Как выяснилось, влюблены в нее были Миша с Никитой, а она сама влюбилась в соседа.
В доме, где жили ее родители, некто купил квартиру прямо над ними. Некто оказался человеком со средствами и затеял серьезный ремонт. Агния Богдановна сходила с ума. Ругалась с прорабом. Ей казалось, что против нее плетут заговор. Сосед и правда разошелся. Он рушил стены. Снял пол. В квартире стояла маленькая бетономешалка.
И вот наконец Саша столкнулась с этим таинственным господином.
Это был мужчина лет тридцати пяти, высокий, крепкий, загорелый. Синие джинсы, короткое черное пальто, кольцо из белого золота с ониксом.
– Он мужественный! – описывала его Саша. – Понимаешь? Самец в хорошем смысле слова. Очень вежливый.
– Красивый? – спросила я.
Саша закатила глаза и вздохнула.
Позже я поняла – у нее слабость к красивым мужчинам. Даже Миша был хорош собой. Это трудно было заметить – сначала ты сталкиваешься с его корпоративными ценностями, чуть позже – с элегантным опозданием появляются энциклопедические знания, потом – Оксфорд, а он сам, Миша, забегает лишь на минутку, как хлопотливая хозяйка, которая не успевает поесть в заботе о гостях.
Он был высокий, спортивный, с приятными русыми волосами и ухоженной кожей.

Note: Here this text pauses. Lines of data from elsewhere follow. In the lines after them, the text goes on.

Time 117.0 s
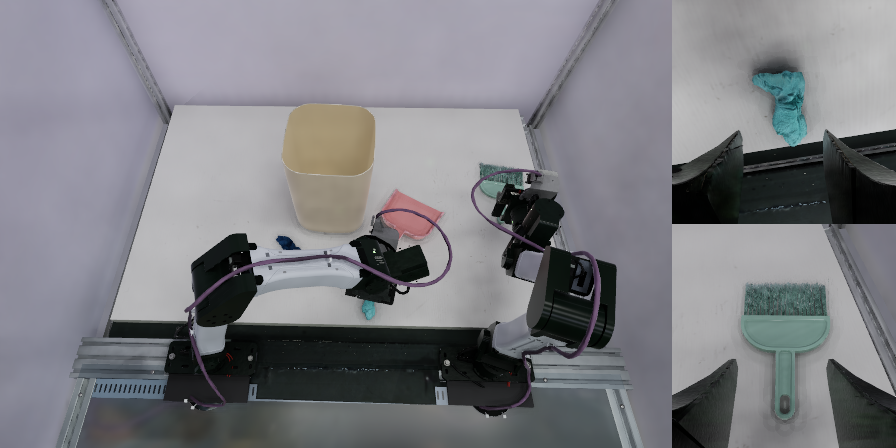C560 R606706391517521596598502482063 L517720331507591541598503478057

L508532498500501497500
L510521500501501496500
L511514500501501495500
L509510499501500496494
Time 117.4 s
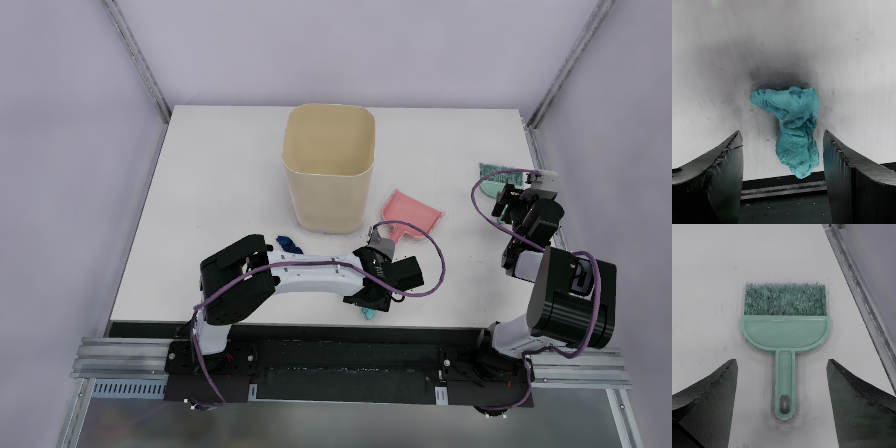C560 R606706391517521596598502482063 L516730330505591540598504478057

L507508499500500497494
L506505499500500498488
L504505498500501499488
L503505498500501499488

– Вам какой этаж? – спросил сосед, когда они с Сашей столкнулась в лифте.
– А вы тот самый мистер икс с шестого этажа, который год ремонт над нами вел?! – воскликнула Саша.
Она призналась, что одно присутствие этого мужчины делает ее женственной и сумасбродной.
Тот кивнул.
– Я клянусь тебе, он похож на Хью Джекмана! – Саша сложила ладони на груди. – У него такие руки…
– Как грабли? – поддела ее я.
– Как грабли! – с восторгом согласилась Саша.
Он любезно пригласил ее посмотреть квартиру. По-соседски.
Саша, разумеется, не отказалась. У нее даже разыгралась фантазия. «Не хотите ли взглянуть на эскиз Пикассо? Он в спальне…»
Но сосед, увы, отличался старосветской галантностью.
Звали его Сергей – и отчего-то это приводило Сашу в восторг. Она уверяла, что никому так не идет имя Сергей.